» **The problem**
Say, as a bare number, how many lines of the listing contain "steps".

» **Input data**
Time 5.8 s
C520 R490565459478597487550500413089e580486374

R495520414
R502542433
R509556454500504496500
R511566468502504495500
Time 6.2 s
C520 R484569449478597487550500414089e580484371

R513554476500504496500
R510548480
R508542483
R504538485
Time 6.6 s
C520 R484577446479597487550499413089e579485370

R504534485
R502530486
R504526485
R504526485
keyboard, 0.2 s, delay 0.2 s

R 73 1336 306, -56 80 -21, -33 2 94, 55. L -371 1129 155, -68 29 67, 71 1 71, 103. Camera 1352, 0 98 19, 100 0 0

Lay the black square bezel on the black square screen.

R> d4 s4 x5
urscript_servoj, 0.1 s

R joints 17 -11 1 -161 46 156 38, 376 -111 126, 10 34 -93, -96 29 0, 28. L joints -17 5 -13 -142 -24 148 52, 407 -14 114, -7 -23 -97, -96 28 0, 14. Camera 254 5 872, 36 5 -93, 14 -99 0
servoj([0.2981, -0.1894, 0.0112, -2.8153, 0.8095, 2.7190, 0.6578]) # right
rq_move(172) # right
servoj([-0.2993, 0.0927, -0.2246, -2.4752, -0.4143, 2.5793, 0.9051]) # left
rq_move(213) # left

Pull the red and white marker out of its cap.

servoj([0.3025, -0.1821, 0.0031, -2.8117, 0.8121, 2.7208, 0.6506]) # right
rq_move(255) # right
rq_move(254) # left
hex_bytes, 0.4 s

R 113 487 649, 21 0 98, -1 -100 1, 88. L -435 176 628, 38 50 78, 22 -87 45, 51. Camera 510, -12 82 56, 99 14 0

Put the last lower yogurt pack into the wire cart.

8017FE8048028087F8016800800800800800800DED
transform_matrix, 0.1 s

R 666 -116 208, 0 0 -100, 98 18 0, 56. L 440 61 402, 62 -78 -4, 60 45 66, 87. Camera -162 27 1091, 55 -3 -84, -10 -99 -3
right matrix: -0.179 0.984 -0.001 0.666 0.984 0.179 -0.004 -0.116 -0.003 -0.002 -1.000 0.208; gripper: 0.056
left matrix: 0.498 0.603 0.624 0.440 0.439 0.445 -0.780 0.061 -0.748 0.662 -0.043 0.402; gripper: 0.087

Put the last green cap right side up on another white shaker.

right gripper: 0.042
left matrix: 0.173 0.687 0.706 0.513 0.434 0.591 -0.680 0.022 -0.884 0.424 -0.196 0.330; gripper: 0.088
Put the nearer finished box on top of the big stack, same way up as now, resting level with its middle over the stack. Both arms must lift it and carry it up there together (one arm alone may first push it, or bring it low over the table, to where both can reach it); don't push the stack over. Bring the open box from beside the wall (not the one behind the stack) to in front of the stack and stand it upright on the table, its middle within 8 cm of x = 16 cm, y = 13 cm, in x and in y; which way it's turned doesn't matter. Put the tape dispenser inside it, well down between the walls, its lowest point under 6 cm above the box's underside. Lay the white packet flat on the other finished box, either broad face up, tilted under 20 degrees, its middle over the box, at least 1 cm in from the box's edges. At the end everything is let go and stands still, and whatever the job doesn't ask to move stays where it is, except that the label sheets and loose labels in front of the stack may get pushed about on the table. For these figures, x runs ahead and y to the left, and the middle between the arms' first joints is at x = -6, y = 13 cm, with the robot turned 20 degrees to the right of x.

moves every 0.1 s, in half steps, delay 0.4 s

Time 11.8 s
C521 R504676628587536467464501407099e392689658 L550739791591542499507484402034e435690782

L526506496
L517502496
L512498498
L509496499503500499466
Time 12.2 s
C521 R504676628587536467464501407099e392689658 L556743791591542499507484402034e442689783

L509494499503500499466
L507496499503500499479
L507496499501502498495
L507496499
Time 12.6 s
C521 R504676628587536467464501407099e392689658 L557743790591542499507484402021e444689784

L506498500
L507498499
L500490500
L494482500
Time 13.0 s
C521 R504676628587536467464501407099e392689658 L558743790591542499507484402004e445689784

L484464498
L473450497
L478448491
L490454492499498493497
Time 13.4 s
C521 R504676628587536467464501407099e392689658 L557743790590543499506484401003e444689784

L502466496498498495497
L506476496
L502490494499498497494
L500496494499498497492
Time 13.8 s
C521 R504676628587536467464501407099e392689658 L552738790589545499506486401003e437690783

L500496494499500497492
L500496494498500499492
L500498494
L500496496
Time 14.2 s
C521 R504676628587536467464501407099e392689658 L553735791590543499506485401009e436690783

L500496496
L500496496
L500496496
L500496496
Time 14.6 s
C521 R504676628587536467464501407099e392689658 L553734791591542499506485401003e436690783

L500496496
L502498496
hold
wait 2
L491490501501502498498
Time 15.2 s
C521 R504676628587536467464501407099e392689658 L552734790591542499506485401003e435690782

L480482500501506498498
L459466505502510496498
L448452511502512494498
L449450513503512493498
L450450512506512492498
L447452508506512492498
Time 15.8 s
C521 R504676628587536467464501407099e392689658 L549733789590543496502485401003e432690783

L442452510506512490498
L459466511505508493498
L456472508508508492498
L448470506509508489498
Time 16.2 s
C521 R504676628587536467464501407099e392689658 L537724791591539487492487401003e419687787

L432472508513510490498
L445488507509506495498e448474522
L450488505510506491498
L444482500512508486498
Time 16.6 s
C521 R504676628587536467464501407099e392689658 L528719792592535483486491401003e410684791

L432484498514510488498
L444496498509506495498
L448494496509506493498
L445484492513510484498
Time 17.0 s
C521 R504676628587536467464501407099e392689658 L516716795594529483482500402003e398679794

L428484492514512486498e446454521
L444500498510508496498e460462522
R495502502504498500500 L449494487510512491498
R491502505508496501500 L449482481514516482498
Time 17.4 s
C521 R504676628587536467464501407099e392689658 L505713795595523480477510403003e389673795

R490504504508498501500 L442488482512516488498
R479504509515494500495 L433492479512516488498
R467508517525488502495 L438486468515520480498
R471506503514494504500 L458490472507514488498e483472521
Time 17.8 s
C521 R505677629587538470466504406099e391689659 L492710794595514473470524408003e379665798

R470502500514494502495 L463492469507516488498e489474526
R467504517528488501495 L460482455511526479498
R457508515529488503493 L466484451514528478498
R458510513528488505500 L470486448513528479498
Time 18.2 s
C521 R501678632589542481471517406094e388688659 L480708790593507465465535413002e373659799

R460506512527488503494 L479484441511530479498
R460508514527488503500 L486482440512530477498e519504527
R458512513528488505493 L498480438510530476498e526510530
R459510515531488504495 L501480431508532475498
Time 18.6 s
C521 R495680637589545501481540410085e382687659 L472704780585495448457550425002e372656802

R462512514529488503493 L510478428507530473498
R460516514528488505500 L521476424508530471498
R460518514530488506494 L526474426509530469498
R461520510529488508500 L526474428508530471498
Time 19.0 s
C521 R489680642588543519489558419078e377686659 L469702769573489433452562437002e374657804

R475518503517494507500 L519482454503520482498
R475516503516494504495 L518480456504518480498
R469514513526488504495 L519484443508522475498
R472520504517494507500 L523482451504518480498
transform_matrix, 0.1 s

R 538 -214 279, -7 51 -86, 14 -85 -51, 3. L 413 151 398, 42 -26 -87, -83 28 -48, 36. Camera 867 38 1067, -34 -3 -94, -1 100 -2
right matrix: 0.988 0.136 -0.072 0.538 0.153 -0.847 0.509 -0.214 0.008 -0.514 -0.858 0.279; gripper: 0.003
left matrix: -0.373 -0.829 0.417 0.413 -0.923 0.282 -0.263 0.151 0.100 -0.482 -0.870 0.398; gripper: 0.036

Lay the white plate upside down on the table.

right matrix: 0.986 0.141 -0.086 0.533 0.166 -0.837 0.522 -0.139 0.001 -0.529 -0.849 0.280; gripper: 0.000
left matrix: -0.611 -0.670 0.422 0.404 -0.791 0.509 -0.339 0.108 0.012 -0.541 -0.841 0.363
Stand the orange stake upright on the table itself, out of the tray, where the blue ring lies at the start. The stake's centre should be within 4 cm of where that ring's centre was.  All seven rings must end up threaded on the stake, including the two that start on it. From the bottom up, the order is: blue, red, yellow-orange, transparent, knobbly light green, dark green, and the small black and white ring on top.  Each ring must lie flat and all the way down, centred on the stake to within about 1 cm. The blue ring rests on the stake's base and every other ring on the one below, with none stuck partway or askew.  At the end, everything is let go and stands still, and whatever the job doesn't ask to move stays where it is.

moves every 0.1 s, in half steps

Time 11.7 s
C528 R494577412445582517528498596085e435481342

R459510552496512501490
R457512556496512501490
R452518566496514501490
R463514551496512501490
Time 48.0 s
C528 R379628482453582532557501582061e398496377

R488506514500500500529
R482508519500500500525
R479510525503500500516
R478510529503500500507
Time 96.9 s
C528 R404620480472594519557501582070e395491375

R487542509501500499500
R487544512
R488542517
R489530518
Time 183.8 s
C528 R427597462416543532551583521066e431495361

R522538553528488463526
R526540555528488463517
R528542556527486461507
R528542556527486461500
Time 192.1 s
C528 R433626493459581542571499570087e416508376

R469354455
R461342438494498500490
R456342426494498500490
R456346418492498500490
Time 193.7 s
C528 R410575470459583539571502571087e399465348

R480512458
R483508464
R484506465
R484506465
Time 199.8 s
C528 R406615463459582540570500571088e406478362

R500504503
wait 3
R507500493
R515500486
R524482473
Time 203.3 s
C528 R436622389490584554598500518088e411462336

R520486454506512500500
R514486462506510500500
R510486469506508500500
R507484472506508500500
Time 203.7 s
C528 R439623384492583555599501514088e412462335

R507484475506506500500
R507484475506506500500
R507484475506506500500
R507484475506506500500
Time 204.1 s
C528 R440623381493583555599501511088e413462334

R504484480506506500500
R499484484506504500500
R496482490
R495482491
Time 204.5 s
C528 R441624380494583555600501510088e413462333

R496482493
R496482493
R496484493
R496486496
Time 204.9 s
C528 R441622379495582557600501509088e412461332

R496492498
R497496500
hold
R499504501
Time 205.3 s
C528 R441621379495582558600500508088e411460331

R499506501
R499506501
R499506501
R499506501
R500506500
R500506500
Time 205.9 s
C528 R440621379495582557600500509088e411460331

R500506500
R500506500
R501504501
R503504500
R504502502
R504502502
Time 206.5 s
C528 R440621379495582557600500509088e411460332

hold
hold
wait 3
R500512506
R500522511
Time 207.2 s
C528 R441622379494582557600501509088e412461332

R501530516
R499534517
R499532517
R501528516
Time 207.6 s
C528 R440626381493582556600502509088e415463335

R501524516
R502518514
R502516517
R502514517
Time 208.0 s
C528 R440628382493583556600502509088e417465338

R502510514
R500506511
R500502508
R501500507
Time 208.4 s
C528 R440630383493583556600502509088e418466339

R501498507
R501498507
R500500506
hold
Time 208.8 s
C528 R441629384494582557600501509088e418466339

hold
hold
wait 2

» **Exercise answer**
2